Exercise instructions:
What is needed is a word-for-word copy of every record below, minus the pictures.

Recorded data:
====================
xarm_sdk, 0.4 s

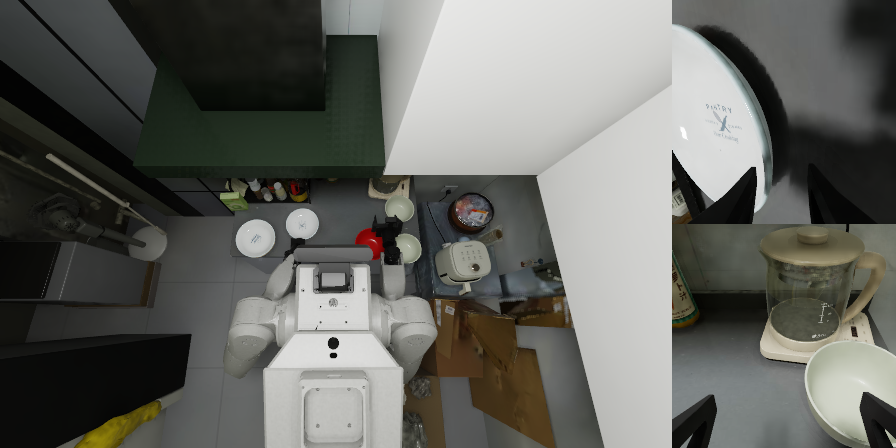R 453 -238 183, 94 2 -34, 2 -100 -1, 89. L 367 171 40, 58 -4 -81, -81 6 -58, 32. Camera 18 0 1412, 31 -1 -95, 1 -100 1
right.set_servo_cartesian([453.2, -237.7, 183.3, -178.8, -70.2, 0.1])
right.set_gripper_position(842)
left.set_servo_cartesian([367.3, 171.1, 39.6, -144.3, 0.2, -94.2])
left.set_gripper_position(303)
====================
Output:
xarm_sdk, 0.4 s

R 453 -238 183, 94 2 -34, 2 -100 -1, 89. L 367 171 40, 58 -4 -81, -81 6 -58, 32. Camera 18 0 1412, 31 -1 -95, 1 -100 1
right.set_servo_cartesian([453.2, -237.7, 183.3, -178.8, -70.2, 0.1])
right.set_gripper_position(842)
left.set_servo_cartesian([367.3, 171.1, 39.6, -144.3, 0.2, -94.2])
left.set_gripper_position(303)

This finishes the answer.